4303476475_5c51d6aeec.jpg
 
We've got our rugby club Burns Night on Friday :D
 
Managed to get a haggis from Spainsburys, had it with tatties and carrots. Had some neeps too but the Spanish don't have very good neeps.
Forgot about the booze though. :eek:
 
I had a genuine one all the way from Sunny Scotland Yesterday.

We had neeps n tatties and fillet steak with it. Twas B....E.....A..... UUUUUUTIFUL!


I lurve da Haggis :love:
 
For all these english folks that don't believe haggis is a real beastie........
A haggis family....

babyhaggis11.jpg



Haggis, also known as 'The Great Chieftain o' the Puddin' Race'. The origins of this nickname for haggis comes from the poem Address to a Haggis by Robert Burns, the national poet of Scotland. It is thought that the origins of the word haggis comes from the old Scots word hag which meant to chop or to hack.

A haggis is a small animal native to Scotland. Well when I say animal, actually it's a bird with vestigial wings - like the ostrich. Because the habitat of the haggis is exclusively mountainous, and because it is always found on the sides of Scottish mountains, it has evolved a rather strange gait. The poor thing has only three legs, and each leg is a different length - the result of this is that when hunting haggis, you must get them on to a flat plain - then they are very easy to catch - they can only run round in circles
 
It's in ma blood,
i've only had haggis twice in Port Glasgow and i loved it but i must admit i've never looked for it in supermarkets, does it exist in England ? i have bought lorne sausage and slice though a while ago.
I get quite jealous when i hear of people going on a burns night here.
Happy Burns !
 
There's a funny story of American tourists who spent a holiday in Scotland, only to be disappointed when they took to the hills in search of "The Wee Beastie" lol and never once got a single sighting. legendary :lol:
 
Just saw on TV when the seas run out of fish it will be Jellyfish & Chips for the future.
 
She add it with all the trimmings.............I had chips n egg and runny yolks.................beats grit n woteva any day............yup no grit in my egg
 
will somemeone take er bak to scotland................shes goin on about white puddin now sayin its as good as Black pudding, if its owt like she says we may as well eat the road as haggis is like grit and she says she loves it, bit o tarmac.............lovely
 
will somemeone take er bak to scotland................shes goin on about white puddin now sayin its as good as Black pudding, if its owt like she says we may as well eat the road as haggis is like grit and she says she loves it, bit o tarmac.............lovely


Southern softie :lol:
 
we escaped burns night in the mess this year thank god.... sorry but i really do not like haggis and it would have to have been piped in and i hate bag pipes...
 
I do it especially to pee of the jocks! :p

you're just jealous ;)

Scottish Inventors and Inventions

The average Englishman in the home he call his castle slips into his national costume, a shabby raincoat, patented by Chemist Charles Macintosh from Glasgow, Scotland.
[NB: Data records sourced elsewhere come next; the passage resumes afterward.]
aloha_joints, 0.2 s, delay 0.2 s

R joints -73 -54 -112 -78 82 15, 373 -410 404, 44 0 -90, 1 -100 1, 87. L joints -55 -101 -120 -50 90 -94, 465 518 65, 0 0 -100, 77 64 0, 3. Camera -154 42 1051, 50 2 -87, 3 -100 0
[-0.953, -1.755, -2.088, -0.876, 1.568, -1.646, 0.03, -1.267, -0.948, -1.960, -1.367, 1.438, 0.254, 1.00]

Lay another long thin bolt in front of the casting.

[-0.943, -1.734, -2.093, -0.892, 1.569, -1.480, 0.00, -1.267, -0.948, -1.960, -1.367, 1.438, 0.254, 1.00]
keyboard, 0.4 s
En-route to his office he strides along the English lane, surfaced by John Macadam of Ayr, Scotland.

He drives an English/Italian/Japanese/German Indian car fitted with tyres invented by John Boyd Dunlop, Veterinary Surgeon of Dreghorn, Scotland.
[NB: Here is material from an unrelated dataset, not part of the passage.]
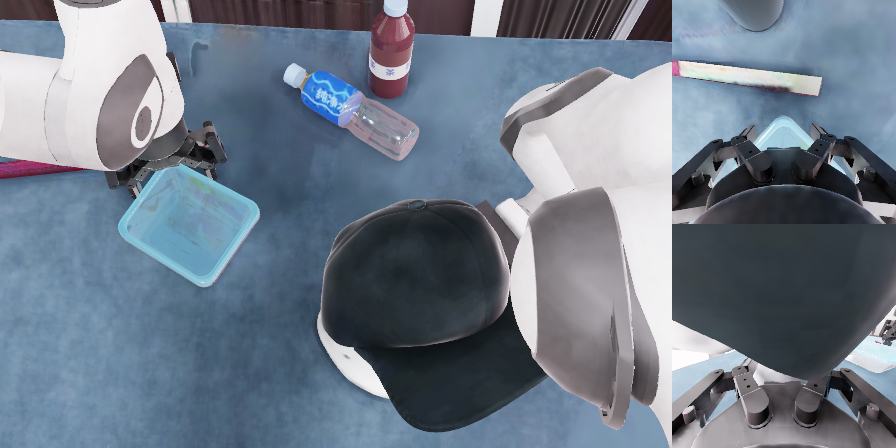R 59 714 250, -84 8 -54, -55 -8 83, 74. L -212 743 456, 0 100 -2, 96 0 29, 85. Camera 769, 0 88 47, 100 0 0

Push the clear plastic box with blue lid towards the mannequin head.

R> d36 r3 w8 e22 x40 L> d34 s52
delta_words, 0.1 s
At the office he receives the mail bearing adhesive stamps invented by John Chalmers, Bookseller and Printer of Dundee, Scotland.

During the day he uses the telephone invented by Alexander Graham Bell, born in Edinburgh, Scotland. At home in the evening his daughter pedals her bicycle invented by Kirkpatrick Macmillan, Blacksmith of Thornhill, Dumfriesshire, Scotland.

He watches the news on television, an invention of John Logie Baird of Helensburgh, Scotland, and hears an item about the U.S. Navy founded by John Paul Jones of Kirkbean, Scotland.

Nowhere can an Englishman turn to escape the ingenuity of the Scots.

He has by now been reminded too much of Scotland and in desperation he picks up the Bible, only to find that the first man mentioned in the good book is a Scot, King James VI, who authorized its translation.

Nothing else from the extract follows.